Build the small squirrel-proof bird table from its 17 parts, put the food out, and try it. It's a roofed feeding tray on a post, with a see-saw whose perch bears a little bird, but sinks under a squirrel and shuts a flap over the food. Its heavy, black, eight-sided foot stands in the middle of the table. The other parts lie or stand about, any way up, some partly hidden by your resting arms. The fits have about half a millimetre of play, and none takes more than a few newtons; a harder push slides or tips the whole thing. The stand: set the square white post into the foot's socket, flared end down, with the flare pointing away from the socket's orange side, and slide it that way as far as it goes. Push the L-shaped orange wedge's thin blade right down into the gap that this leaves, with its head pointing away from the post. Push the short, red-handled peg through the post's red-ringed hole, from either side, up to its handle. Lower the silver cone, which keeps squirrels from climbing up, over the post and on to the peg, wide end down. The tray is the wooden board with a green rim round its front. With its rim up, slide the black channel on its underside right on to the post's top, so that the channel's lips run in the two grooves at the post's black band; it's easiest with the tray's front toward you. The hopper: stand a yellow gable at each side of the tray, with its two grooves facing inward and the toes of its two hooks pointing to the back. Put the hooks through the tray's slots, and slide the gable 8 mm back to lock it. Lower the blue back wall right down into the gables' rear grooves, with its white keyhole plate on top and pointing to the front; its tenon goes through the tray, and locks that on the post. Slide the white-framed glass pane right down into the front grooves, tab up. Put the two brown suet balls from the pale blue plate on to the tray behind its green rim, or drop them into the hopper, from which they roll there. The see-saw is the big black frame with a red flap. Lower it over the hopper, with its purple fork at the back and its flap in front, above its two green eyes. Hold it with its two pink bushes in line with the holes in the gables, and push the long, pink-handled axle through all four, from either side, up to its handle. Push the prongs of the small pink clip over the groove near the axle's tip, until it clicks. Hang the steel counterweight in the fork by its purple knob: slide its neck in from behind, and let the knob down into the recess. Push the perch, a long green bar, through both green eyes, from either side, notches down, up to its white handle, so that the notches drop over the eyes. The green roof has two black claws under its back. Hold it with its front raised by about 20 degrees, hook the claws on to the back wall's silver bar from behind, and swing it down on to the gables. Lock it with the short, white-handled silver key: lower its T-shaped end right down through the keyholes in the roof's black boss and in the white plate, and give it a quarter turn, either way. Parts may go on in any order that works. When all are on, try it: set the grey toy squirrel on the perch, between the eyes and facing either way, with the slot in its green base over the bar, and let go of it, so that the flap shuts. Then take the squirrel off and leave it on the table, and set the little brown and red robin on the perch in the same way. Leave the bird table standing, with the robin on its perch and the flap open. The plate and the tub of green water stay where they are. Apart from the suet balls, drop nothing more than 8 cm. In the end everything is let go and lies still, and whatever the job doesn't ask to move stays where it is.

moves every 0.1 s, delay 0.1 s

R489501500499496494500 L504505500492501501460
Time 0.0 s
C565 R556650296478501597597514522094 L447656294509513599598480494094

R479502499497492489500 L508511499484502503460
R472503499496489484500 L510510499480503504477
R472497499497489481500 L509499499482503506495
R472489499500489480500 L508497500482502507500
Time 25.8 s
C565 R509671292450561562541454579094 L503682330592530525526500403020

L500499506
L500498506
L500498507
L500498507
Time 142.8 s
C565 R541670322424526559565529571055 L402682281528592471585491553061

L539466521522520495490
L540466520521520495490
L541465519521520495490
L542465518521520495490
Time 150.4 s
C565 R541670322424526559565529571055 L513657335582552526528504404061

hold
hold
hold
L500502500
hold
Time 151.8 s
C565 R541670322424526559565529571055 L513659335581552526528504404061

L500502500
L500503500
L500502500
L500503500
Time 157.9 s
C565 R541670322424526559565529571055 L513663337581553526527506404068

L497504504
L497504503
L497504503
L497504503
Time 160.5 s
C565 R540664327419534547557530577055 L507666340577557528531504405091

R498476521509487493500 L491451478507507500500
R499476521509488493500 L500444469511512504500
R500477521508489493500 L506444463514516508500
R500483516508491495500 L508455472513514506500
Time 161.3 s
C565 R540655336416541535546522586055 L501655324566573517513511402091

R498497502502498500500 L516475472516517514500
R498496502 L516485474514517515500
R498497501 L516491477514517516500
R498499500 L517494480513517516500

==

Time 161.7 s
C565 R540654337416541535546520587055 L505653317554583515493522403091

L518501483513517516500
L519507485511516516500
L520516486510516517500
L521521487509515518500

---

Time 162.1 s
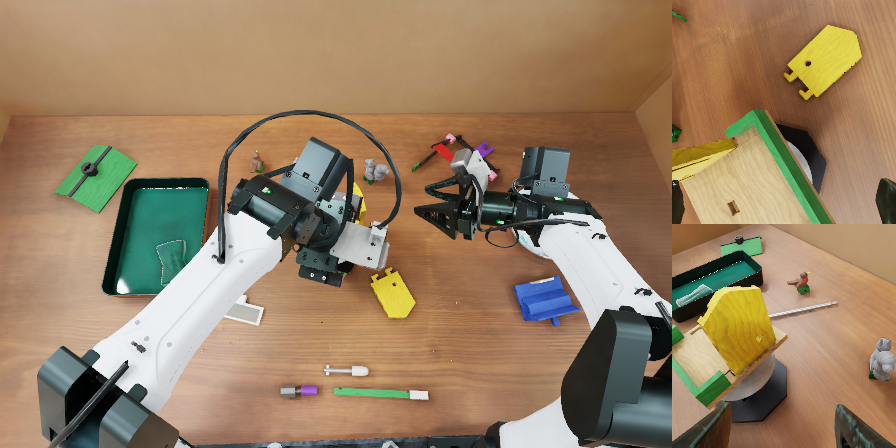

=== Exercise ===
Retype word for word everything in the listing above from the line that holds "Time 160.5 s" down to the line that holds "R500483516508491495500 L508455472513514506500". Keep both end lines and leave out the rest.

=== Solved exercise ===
Time 160.5 s
C565 R540664327419534547557530577055 L507666340577557528531504405091

R498476521509487493500 L491451478507507500500
R499476521509488493500 L500444469511512504500
R500477521508489493500 L506444463514516508500
R500483516508491495500 L508455472513514506500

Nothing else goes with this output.